With the increased timeout we have more stable runs now. There are still some other failures and we are looking into that.
khenaidoo
increasing the timeouts is ok for now. I have some thoughts about connection failure detection. Need to give try a few things… Will let you know if I find something this week ….
@Girish GC @teone While I can optimize the connection failure detection, it will still take time for the containers to communicate with each other (~5s-15s). The core sends the reconcile to the onu adapter once it can connect to it. The onu adapter will initiate the process by sending numerous OMCI messages to the olt adapter to proxy. If the latter cannot communicate the response to the ONU adapter then there will be a failure. By reducing the connection failure detection time all we are doing is reducing the time between an onu adapter receiving a reconcile request and the time the olt adapter establishing a connection to the onu adapter. There will still be a short interval where the failure can happen. Here are some options I am thinking around this situation:
- The ONU adapter sends OMCI messages to an OLT adapter only when the latter can reply back to it. This can be done via a streaming connection check. Note that the ONU adapter will need to have a retry mechanism for this as there will be failures after a restart.

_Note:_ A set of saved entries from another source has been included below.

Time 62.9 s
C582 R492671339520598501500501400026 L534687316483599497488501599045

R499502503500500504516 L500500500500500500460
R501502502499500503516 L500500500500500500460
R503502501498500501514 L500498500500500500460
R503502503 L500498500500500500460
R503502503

- Move the OMCI proxy messaging entirely to GRPC streaming. This may be a better solution since “all” the OLT is doing taking a common OMCI message type from one channel and push it to the OLT app on the OLT device and sends the response back. I was contemplating doing this during the grpc migration but there are logic tied to the ordering of messages in the ONU adapter that was not right to do doing the grpc migration. This is something we can consider but it would need quite some work in the adapters, especially if we want multiple adapter instances support. Also, the retry mechanism on restarts will still be needed with the addition of establishing a streaming OMCI connection on start/restart. Given that we are a few weeks away from feature complete this may be best to do in a future release.
- Leave things as they are (maybe keep the timer at 30s) and optimize in a later release.
Girish GC
I am ok with option 3. Regarding option2, yes that could work, but please note that there are async omci indications too like alarm notifications, or attribute value change notifications (so it is not just req/resp).